L’anno solare si conclude con l’ultima kermesse nazionale in vasca lunga: Campionati Italiani Invernali Open!

E allora eccoci qua, io sottoscritto bierre e Ale Foglio, compagni di merende (anzi di nottatacce!) del nuoto facciamo un bel consuntivo.

bierre e Ale Foglio

Tra i reduci canadesi e chi è già proiettato al nuovo anno, in pochi puntano a fare veramente bene a questo campionato italiano. Tanto che ci viene da chiederci “a cosa è servito?“.

In realtà questo campionato – che a nostro modo di vedere difficilmente verrà ripristinato in vasca corta, perchè molto vicino alle fasi di qualificazione di Brema – è molto simile a un enorme meeting di inizio stagione in cui tutti si ritrovano a fare il punto di questi tre mesi.

E come i Mondiali hanno rappresentato una sorta di finale della Coppa del Mondo, questi Assoluti ci dicono diverse cose.

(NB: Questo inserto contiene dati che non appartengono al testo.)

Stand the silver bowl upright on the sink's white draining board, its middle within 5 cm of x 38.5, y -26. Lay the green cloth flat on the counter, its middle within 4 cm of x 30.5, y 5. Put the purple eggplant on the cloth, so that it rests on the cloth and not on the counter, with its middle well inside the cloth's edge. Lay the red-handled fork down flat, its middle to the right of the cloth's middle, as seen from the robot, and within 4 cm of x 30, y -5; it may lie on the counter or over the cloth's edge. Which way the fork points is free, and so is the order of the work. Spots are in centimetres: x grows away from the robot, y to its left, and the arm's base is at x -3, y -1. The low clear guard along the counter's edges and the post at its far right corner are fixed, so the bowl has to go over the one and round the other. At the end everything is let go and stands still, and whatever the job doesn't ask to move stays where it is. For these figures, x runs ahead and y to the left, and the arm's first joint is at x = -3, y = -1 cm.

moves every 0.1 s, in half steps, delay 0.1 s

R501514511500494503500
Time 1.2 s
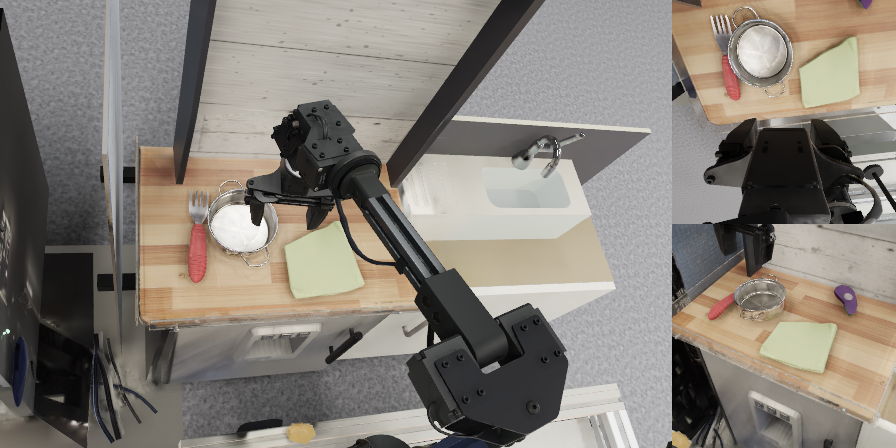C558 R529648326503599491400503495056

Intanto che i reduci di Windsor sono apparsi (giustamente) stanchi e non perfettamente a punto, come discusso anche nella puntata di Ultima bracciata che potrete trovare da martedi 20 nella sezione Podcast.

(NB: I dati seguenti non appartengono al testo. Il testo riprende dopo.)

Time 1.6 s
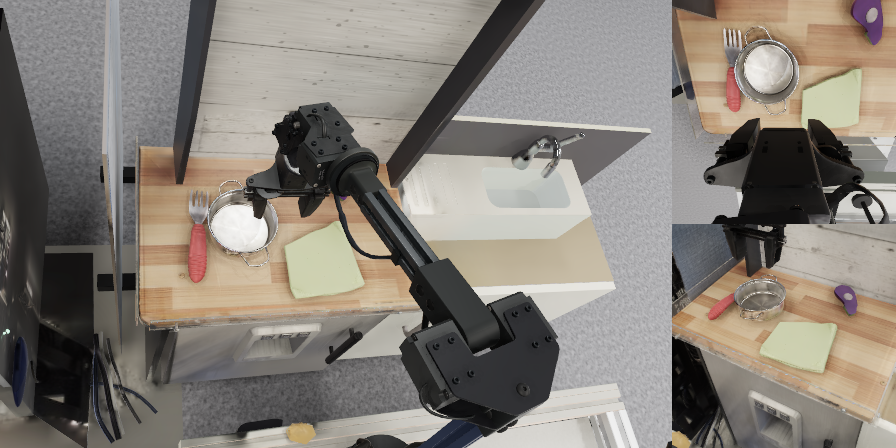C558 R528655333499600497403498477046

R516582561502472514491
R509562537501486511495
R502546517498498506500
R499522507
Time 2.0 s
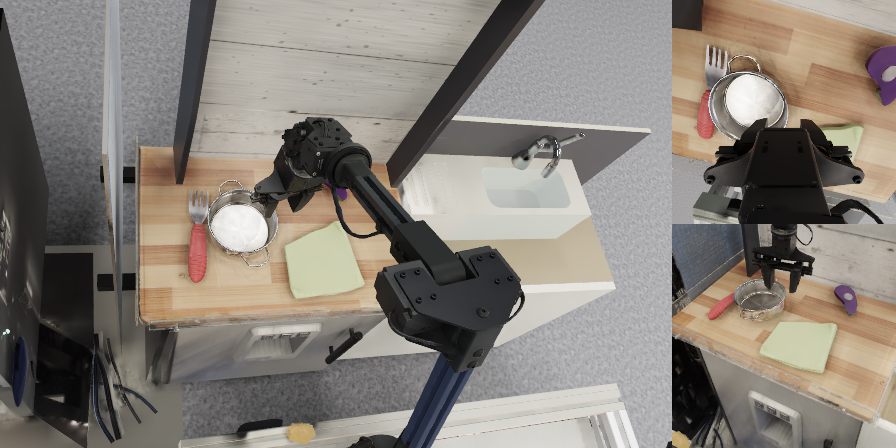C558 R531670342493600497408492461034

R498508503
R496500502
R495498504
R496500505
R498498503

Un esempio per tutti, Carini arriva terzo nei suoi 200 farfalla.

Ciò non toglie che non c’ è nessun intenzione di mollare gli ossi del tacchino di Natale, come dimostrano le prestazioni della Pellegrini e della Di Pietro, per dirne due a caso.

Altra considerazione, alcuni di coloro che sono rimasti a casa hanno in parte trovato qui un motivo di riscatto: Bianchi, Quadarella (al personale negli 800) e su tutti Martinenghi.

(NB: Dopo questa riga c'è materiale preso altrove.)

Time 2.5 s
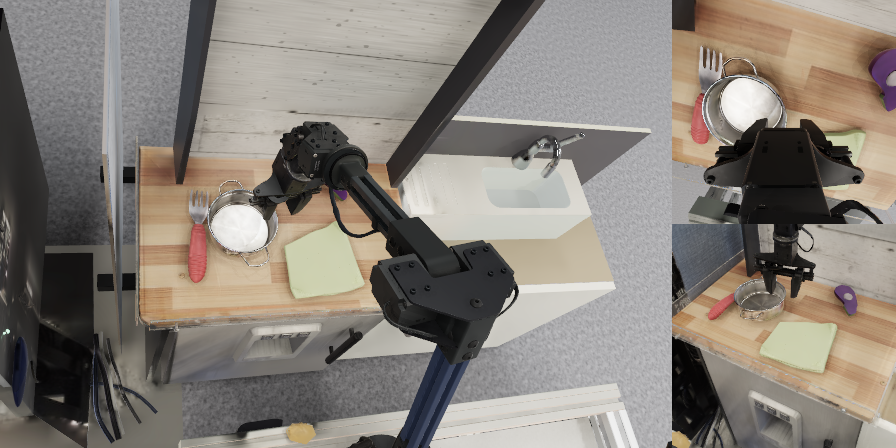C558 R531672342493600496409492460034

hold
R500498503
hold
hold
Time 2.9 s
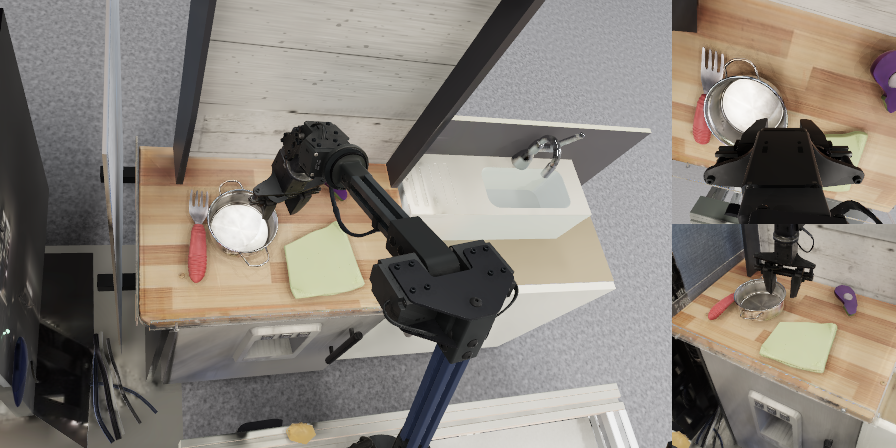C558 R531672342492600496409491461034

Intervista a Nicolò Martinenghi dopo i 50 rana agli Assoluti di Riccione

Nicolò Martinenghi

A lui dedichiamo quindi un capitolo speciale: non convocato per Windsor, ha potuto prepararsi al meglio per Riccione e prendersi i primi titoli italiani assoluti con il WRJ nei 50 e un 59”89 nei 100 che gli varrebbe già il pass per Budapest, ma qui come sappiamo i verdetti devono aspettare.

Quello che si vede è proprio come sia acerba la sua virata, dove perde moltissimo da chi è molto più potente e sviluppato di lui.
Ci sarà da divertirsi da qui ad aprile, perchè la lotta per lo scettro della rana azzurra non è scontata: Scozzoli ha fatto vedere di esserci ancora, Toniato è sempre lì e cercando altri giovani troviamo l’ex eurojunior Poggio al primo podio tra i grandi nei 50 rana (ma anche Pinzuti andrebbe tenuto d’occhio).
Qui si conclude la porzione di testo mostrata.